Riluzol ist ein Wirkstoff, der die Natriumkanäle in der Zellwand blockiert. In der akuten Verletzungssituation führt diese Eigenschaft zu einer Hemmung des Natriumeinstroms und verhindert somit die Glutamatfreisetzung.
Auch präklinische Studien mit Riluzol bei akuten Rückenmarksverletzungen hatten einen neuroprotektiven Effekt gezeigt, so dass sich das NACTN zur Durchführung einer klinischen Studie bei rückenmarksverletzten Patienten entschloss.

 


Zwischen April 2010 und Juni 2011 wurden an sechs klinischen NACTN Studienzentren 36 akut rückenmarksverletzte Patienten im Alter zwischen 18 und 69 Jahren und einem AIS Score A bis C in die Studie aufgenommen. 14 Tage lang bekamen die Patienten Riluzol. Darüber hinaus wurden die Patienten  entsprechend den üblichen klinischen Standards therapeutisch versorgt. Eine neurologische Statuserhebung erfolgte in der akuten Phase während des Klinikaufenthalts, nach drei und sechs Monaten.
Bei einer Vorstellung der Studie auf der Konferenz der Society for Neuroscience im November in New Orleans wurde berichtet, dass die Patienten eine funktionelle Verbesserung zeigten, im Durchschnitt verbesserte sich der AIS Score um 15%.
Aufgrund der geringen Patientenzahlen ist es schwierig aus den bisherigen Resultaten auf die allgemeine Wirksamkeit dieser Behandlung zu schließen. Da sich das Medikament aber im Hinblick auf Nebenwirkungen als „sicher" erwies, plant NACTN eine Phase 2 Studie zum Nachweis der Wirksamkeit mit einer größeren Anzahl von Patienten.

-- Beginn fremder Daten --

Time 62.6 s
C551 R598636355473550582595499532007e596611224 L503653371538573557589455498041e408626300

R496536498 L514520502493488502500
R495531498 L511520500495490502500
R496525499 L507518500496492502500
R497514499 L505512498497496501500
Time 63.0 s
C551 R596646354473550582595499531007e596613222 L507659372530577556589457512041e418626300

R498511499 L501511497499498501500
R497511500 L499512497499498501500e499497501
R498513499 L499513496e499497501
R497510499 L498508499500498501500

Originalarbeit: Riluzole for the treatment of acute traumatic spinal cord injury: rationale for and design of the NACTN Phase I clinical trial. Fehlings MG, Wilson JR, Frankowski RF, Toups EG, Aarabi B, Harrop JS, Shaffrey CI, Harkema SJ, Guest JD, Tator CH, Burau KD, Johnson MW, Grossman RG. J Neurosurg Spine. 2012 Sep;17(1 Suppl): 151-6.